New Economic Policy
The New Economic Policy was an economic policy of the Soviet Union proposed by Vladimir Lenin in 1921 as a temporary expedient. Lenin characterized the NEP in 1922 as an economic system that would include "a free market and capitalism, both subject to state control," while socialized state enterprises would operate on "a profit basis."
The NEP represented a more market-oriented economic policy to foster the economy of the country, which had suffered severely since 1915. The Soviet authorities partially revoked the complete nationalization of industry and introduced a system of mixed economy which allowed private individuals to own small enterprises, while the state continued to control banks, foreign trade, and large industries. In addition, the NEP abolished prodrazvyorstka and introduced prodnalog: a tax on farmers, payable in the form of raw agricultural product. The Bolshevik government adopted the NEP in the course of the 10th Congress of the All-Russian Communist Party and promulgated it by a decree on 21 March 1921: "On the Replacement of Prodrazvyorstka by Prodnalog". Further decrees refined the policy. Other policies included monetary reform and the attraction of foreign capital.
The NEP policy created a new category of people called NEPmen . Joseph Stalin abandoned the NEP in 1928 with the Great Break.
Beginnings
In November 1917, the Bolsheviks seized control of key centres in Russia. This led to the Russian Civil War of 1917–1922, which pitted the Bolsheviks and their allies against the Whites and other counter-revolutionary forces. During this period the Bolsheviks attempted to administrate Russia's economy purely by decree, a policy of the War Communism. Farmers and factory workers were ordered to produce, and food and goods were seized and issued by decree. While this policy enabled the Bolshevik regime to overcome some initial difficulties, it soon caused economic disruptions and hardships. Producers who were not directly compensated for their labor often stopped working, leading to widespread shortages. Combined with the devastation of the war, these were major hardships for the Russian people and diminished popular support for the Bolsheviks.At the end of the Civil War, the Bolsheviks controlled Russian cities, but 80% of the Russian population were peasants. Although almost all the fighting had occurred outside urban areas, urban populations decreased substantially. The war disrupted transportation, and basic public services. Infectious diseases thrived, especially typhus. Shipments of food and fuel by railroad and by water dramatically decreased. City residents first experienced a shortage of heating oil, then coal, until they resorted to wood. Populations in northern towns declined an average of 24%. Northern towns received less food than towns in the agricultural south. Petrograd alone lost 850,000 people, half of the urban population decline during the Civil War. Hunger and poor conditions drove residents out of cities. Workers migrated south to get peasants' surpluses.

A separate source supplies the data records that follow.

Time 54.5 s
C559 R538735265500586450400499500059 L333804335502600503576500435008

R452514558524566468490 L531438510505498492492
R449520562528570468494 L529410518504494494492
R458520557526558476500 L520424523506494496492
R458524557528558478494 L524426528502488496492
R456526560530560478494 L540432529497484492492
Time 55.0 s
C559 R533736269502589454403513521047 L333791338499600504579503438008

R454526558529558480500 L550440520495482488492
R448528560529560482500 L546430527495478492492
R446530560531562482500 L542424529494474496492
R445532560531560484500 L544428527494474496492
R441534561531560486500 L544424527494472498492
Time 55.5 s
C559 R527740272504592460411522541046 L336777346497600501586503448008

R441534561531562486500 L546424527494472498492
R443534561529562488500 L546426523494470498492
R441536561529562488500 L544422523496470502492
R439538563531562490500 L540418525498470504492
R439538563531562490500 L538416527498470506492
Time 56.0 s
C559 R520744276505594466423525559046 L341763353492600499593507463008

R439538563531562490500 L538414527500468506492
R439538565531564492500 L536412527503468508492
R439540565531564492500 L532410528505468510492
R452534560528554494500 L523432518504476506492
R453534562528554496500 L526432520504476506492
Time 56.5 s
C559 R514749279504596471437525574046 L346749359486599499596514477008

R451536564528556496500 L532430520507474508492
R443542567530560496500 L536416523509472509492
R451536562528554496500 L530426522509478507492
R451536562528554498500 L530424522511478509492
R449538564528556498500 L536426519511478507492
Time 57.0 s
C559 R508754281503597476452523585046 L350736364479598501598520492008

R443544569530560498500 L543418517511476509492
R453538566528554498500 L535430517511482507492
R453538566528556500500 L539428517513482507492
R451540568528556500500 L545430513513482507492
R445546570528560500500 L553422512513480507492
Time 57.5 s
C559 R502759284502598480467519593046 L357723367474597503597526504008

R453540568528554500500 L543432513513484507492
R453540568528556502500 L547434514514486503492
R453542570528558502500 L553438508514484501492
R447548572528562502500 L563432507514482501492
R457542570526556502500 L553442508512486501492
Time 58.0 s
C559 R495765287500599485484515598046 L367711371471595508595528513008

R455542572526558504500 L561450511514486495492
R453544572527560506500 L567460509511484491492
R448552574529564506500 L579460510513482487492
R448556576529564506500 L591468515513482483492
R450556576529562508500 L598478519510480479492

Recent migrants to cities left because they still had ties to villages.
Urban workers formed the core of Bolshevik support, so the exodus posed a serious problem. Factory production severely slowed or halted. Factories lacked 30,000 workers in 1919. To survive, city dwellers sold personal valuables, made artisan craft-goods for sale or barter, and planted gardens. The acute need for food drove them to obtain 50–60% of food through illegal trading. The shortage of cash caused the black market to use a barter system, which was inefficient. Drought and frost led to the Russian famine of 1921, in which millions starved to death, especially in the Volga region, and urban support for the Bolshevik party eroded. When no bread arrived in Moscow in 1921, workers became hungry and disillusioned. They organised demonstrations against the Bolshevik Party's policy of privileged rations, in which the Red Army, Party members, and students received rations first. The Kronstadt rebellion of soldiers and sailors broke out in March 1921, fueled by anarchism and populism. In 1921 Lenin replaced the food requisitioning policy with a tax, signaling the inauguration of the New Economic Policy.
Policies
The laws sanctioned the co-existence of private and public sectors, which were incorporated in the NEP, which was a state oriented "mixed economy". The NEP represented a move away from full nationalization of certain parts of industries. Some kinds of foreign investments were expected by the Soviet Union under the NEP, in order to fund industrial and developmental projects with foreign exchange or technology requirements.The NEP was primarily a new agricultural policy. The Bolsheviks viewed traditional village life as conservative and backward. With the NEP, the state only allowed private landholdings because the idea of collectivized farming had met strong opposition.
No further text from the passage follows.